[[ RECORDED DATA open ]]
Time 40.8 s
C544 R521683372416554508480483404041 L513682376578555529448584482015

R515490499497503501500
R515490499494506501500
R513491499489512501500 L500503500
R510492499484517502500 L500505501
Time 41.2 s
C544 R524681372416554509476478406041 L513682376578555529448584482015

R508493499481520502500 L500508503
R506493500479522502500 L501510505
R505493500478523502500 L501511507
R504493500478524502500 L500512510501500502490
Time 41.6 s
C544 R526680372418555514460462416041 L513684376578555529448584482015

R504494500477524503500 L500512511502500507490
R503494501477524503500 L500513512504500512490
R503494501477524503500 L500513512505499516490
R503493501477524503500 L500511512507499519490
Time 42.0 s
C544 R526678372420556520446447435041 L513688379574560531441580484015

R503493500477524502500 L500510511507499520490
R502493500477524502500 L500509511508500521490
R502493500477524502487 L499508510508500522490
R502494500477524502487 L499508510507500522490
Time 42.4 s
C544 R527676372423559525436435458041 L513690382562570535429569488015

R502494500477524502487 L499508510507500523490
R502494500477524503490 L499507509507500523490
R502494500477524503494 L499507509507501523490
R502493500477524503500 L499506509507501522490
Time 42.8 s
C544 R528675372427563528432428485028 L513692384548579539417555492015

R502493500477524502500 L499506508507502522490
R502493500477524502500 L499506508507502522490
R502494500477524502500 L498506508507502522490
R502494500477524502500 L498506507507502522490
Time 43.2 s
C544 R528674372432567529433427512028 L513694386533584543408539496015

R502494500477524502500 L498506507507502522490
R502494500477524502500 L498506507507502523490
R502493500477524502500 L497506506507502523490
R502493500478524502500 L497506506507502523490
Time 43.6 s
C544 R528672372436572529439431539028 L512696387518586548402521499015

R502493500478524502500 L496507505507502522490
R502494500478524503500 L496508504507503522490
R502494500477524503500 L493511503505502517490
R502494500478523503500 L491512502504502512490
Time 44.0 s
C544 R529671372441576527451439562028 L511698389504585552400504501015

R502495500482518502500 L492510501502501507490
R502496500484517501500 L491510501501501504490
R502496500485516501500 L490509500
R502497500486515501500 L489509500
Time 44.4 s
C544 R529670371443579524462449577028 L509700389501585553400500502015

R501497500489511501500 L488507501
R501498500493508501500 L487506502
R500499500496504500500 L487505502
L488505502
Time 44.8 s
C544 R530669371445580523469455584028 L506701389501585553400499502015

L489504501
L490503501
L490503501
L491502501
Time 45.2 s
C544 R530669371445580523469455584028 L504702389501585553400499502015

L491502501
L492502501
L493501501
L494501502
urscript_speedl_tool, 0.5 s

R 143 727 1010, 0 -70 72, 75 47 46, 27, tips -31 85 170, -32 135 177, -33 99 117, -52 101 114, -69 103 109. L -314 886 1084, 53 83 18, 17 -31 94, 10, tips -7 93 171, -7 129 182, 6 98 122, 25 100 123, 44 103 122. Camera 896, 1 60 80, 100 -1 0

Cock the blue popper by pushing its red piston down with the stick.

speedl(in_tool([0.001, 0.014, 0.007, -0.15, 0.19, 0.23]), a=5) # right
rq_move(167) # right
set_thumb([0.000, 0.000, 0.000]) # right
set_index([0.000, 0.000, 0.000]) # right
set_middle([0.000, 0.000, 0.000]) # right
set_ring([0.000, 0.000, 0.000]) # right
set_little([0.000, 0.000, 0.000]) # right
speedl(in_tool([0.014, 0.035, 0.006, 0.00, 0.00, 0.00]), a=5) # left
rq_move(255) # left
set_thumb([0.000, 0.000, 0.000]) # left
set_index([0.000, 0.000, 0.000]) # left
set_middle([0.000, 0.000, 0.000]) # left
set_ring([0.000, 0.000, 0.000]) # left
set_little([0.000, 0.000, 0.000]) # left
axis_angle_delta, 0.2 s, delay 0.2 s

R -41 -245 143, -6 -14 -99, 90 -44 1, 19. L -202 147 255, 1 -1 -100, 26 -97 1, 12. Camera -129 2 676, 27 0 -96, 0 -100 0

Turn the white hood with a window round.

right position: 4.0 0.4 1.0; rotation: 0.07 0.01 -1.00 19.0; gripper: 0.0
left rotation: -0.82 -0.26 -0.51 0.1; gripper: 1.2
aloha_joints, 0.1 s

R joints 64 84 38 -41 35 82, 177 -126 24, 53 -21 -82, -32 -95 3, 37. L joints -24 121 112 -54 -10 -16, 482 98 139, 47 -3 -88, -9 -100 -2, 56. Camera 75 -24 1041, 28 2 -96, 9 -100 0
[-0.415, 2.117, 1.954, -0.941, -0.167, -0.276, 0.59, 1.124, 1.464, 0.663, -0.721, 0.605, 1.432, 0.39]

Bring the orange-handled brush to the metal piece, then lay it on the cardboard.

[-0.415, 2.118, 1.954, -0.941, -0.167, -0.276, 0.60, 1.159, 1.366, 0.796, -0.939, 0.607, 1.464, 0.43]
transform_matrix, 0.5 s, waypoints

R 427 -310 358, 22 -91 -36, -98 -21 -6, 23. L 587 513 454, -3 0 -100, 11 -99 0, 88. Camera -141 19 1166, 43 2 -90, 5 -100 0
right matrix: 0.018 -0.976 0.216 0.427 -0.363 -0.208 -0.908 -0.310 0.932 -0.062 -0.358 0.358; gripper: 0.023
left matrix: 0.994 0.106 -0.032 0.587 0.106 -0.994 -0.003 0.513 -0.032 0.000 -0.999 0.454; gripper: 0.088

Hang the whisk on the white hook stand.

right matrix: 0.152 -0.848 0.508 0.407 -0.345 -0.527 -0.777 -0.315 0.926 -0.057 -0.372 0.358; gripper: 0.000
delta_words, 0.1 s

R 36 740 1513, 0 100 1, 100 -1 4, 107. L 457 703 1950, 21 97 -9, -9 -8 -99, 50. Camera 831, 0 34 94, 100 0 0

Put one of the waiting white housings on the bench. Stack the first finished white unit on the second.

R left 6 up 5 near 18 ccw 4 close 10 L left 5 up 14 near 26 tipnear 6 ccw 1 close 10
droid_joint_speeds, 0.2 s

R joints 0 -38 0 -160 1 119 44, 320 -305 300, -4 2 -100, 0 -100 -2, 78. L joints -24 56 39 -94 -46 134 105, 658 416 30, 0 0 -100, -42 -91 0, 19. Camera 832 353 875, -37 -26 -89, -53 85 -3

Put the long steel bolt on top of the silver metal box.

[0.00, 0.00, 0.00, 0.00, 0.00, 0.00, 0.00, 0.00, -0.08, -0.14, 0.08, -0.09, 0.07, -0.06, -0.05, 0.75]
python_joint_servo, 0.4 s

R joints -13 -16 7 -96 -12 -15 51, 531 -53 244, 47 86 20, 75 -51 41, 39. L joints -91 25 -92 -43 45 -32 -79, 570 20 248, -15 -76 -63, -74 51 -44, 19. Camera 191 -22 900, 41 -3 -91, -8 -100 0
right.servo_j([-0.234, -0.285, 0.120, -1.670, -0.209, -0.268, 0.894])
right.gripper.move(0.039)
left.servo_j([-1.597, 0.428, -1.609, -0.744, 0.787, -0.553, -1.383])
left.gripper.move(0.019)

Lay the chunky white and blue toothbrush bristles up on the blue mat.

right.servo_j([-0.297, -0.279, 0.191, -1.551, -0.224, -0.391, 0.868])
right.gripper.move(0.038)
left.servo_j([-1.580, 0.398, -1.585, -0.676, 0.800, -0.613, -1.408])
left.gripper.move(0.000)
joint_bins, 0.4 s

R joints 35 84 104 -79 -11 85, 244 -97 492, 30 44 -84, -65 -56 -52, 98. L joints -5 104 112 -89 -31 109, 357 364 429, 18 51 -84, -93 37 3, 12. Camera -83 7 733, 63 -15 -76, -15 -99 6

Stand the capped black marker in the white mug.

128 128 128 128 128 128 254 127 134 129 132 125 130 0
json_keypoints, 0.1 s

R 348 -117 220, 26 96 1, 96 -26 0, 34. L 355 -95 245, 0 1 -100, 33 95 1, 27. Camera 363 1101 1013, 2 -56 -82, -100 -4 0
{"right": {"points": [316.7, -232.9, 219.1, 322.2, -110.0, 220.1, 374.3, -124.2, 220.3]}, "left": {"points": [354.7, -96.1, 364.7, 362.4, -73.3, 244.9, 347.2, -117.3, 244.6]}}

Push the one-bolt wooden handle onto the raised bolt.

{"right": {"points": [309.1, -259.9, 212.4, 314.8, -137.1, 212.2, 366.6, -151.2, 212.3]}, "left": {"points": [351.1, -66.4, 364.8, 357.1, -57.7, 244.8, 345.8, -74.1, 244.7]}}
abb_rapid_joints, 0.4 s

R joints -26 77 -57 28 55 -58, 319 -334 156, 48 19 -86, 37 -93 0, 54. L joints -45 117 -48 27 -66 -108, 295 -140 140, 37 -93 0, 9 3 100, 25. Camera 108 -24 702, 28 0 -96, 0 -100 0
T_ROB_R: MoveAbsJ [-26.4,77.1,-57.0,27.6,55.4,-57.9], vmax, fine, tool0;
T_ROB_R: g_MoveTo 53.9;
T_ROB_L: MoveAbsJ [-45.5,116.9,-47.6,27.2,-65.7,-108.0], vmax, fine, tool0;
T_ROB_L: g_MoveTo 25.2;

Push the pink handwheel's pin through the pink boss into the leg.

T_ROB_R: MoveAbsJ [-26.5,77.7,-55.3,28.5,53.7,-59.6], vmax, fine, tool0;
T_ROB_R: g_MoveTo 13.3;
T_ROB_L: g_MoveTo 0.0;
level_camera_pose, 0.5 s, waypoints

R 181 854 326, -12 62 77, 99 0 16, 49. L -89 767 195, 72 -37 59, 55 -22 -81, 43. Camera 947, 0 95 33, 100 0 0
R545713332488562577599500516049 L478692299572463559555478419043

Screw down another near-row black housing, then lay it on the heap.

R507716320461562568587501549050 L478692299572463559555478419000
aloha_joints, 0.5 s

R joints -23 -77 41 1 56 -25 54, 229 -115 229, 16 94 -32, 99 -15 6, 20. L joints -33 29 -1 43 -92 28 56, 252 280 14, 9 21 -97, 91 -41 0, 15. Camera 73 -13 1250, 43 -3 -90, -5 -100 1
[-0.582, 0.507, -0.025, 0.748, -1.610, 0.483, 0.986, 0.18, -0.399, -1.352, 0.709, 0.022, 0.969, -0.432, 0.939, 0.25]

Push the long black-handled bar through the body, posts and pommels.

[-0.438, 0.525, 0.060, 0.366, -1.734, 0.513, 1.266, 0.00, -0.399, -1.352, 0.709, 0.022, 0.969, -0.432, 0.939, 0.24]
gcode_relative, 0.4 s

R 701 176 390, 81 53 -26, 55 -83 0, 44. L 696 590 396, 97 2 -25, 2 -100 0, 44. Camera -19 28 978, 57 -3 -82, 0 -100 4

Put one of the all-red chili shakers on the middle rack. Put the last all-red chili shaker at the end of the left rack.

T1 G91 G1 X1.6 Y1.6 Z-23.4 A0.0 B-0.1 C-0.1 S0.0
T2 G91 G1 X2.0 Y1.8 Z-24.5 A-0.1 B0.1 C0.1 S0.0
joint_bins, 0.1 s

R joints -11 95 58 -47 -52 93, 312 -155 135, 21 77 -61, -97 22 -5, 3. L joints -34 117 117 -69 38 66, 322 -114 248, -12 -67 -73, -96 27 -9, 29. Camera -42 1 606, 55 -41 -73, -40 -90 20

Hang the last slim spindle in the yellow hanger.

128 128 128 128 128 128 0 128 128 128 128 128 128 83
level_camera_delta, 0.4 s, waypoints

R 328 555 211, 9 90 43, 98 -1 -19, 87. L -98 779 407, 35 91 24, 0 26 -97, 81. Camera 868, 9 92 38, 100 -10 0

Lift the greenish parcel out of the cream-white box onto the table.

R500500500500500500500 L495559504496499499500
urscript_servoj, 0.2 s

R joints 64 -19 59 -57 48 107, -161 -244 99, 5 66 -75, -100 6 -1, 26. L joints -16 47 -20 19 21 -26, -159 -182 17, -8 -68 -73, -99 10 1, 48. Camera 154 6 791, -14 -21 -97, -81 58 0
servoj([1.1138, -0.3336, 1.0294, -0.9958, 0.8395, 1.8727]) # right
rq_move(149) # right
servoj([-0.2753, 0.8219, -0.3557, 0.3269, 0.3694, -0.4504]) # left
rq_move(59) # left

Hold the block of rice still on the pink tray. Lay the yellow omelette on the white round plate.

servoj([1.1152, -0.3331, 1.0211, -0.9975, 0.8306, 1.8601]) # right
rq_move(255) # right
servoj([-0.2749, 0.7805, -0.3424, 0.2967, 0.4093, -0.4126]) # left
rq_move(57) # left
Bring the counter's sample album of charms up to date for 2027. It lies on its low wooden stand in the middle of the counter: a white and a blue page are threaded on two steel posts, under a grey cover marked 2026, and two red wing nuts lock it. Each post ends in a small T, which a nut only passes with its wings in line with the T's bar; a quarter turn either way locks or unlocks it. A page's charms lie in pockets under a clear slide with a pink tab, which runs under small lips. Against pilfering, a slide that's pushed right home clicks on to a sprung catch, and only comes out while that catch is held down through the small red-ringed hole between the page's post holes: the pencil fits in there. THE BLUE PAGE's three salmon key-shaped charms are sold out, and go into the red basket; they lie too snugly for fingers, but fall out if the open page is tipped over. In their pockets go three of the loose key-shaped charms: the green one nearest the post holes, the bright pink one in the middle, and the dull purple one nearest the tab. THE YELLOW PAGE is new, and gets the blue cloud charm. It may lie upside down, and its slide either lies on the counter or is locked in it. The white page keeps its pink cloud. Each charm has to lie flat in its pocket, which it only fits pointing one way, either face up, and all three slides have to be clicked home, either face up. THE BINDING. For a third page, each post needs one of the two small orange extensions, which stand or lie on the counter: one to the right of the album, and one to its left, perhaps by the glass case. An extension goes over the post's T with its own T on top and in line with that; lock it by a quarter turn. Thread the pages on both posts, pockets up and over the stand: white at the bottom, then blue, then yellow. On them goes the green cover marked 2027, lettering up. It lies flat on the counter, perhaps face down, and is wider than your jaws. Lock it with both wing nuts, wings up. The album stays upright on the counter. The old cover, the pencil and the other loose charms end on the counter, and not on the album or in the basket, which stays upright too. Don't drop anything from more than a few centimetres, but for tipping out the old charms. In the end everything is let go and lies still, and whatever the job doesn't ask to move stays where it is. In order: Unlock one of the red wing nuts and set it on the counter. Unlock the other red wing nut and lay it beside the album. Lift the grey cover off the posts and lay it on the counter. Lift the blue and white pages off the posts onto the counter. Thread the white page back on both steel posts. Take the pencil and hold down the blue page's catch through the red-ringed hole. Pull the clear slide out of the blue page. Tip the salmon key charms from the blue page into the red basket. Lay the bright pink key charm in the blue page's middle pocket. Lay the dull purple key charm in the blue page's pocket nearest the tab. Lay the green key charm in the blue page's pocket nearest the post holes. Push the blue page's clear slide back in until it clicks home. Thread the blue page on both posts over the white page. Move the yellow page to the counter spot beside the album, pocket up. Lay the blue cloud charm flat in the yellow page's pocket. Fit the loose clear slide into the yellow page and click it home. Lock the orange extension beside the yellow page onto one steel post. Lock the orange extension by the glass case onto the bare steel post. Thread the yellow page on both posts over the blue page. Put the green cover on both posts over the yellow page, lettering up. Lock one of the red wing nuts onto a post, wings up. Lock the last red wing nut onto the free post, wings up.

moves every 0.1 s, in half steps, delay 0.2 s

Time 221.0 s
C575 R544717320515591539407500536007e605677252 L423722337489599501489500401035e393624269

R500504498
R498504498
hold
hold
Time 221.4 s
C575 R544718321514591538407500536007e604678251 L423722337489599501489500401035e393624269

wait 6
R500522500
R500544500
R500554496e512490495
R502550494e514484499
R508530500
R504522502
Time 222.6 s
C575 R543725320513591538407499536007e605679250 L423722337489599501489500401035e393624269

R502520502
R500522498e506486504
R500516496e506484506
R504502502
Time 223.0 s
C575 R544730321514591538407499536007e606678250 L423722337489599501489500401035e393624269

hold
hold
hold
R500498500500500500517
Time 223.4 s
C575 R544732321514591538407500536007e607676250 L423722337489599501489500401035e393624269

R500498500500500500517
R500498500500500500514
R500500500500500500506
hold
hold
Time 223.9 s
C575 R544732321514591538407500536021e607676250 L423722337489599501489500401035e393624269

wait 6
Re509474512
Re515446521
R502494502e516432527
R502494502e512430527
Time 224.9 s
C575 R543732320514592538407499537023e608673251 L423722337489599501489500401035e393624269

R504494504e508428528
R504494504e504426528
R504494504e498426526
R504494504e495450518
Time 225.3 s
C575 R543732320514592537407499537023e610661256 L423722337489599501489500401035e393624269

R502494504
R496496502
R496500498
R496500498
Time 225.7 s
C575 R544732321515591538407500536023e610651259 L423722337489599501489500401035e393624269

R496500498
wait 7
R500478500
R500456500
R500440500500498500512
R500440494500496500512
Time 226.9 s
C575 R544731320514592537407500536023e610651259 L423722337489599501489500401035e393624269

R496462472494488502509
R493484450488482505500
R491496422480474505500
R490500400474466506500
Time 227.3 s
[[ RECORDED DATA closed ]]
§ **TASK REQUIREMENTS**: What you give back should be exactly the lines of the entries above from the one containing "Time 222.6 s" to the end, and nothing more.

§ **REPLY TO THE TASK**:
Time 222.6 s
C575 R543725320513591538407499536007e605679250 L423722337489599501489500401035e393624269

R502520502
R500522498e506486504
R500516496e506484506
R504502502
Time 223.0 s
C575 R544730321514591538407499536007e606678250 L423722337489599501489500401035e393624269

hold
hold
hold
R500498500500500500517
Time 223.4 s
C575 R544732321514591538407500536007e607676250 L423722337489599501489500401035e393624269

R500498500500500500517
R500498500500500500514
R500500500500500500506
hold
hold
Time 223.9 s
C575 R544732321514591538407500536021e607676250 L423722337489599501489500401035e393624269

wait 6
Re509474512
Re515446521
R502494502e516432527
R502494502e512430527
Time 224.9 s
C575 R543732320514592538407499537023e608673251 L423722337489599501489500401035e393624269

R504494504e508428528
R504494504e504426528
R504494504e498426526
R504494504e495450518
Time 225.3 s
C575 R543732320514592537407499537023e610661256 L423722337489599501489500401035e393624269

R502494504
R496496502
R496500498
R496500498
Time 225.7 s
C575 R544732321515591538407500536023e610651259 L423722337489599501489500401035e393624269

R496500498
wait 7
R500478500
R500456500
R500440500500498500512
R500440494500496500512
Time 226.9 s
C575 R544731320514592537407500536023e610651259 L423722337489599501489500401035e393624269

R496462472494488502509
R493484450488482505500
R491496422480474505500
R490500400474466506500
Time 227.3 s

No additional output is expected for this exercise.